The book’s content is well written, well organized, and keeps the reader (more accurately and fortuitously, user) constantly attentive and engaged. Its six-chapter, six-appendix scope covers: (1) welcome, including functions, some graphs, matrices, polynomials and non-linear systems, numerical solutions, integrals, and derivatives; (2) Sage projects, including microeconomics, biology, industrial engineering, chemistry, classical physics, cryptology, and vector-field plots; (3) advanced plotting, including gradients and contours; (4) advanced Sage features, including multivariate functions, partial derivatives, advanced matrix algebra, number theory and modular arithmetic, the Sage-LaTeX interface, eigenvectors and eigenvalues, Lagrange multipliers, Laplace transforms, and vector calculus; (5) programming in Sage and Python, including a subsection titled “Verbosity Control”; and (6) building interactive web pages, including designing a Sage subroutine and converting it to a web-interactive subroutine. The appendices include (B) the SageMathCloud, (C) other Sage resources, (D) linear systems with infinitely many solutions, (E) installing Sage on a personal computer, and (F) an index of Sage commands. (See below for Appendix A.)
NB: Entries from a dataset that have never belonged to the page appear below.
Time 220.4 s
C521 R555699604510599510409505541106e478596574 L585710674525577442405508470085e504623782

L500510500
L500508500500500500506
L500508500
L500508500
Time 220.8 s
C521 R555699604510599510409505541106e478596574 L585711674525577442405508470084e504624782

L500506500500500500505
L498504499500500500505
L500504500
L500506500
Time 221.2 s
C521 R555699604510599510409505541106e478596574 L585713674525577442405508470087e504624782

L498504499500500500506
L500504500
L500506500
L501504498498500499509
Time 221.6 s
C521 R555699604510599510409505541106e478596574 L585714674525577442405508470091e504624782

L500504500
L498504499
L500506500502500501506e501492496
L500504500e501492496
The how-to-use-this-book preface is refreshing in its casual style of guiding the reader. The chapter summaries are efficient, and the author

personally recommend[s] just [to] read chapter 1, and then start playing around on your own ... . If you get flummoxed at any point, be sure to check out Appendix A, “What to Do When Frustrated.”

Here, on page xvii, before chapter 1, is this author’s Sage equivalent of “Hello, World,” accomplished by addressing https://sagecell.sagemath.org, typing solve (x^2 – 16 == 0, x), and clicking Evaluate, to yield [x == -4, x== 4]. Lest the light-sounding tenor of this book give an impression that Sage is less than industrial-strength, page 158 reveals that limit(cos(x)^{(1/x2)}, x = 0) yields the correct, and amazing answer: e^{(-1/2)}.

This jewel of a book-cum-infrastructure is not just “for undergraduates,” but will be of great benefit to all.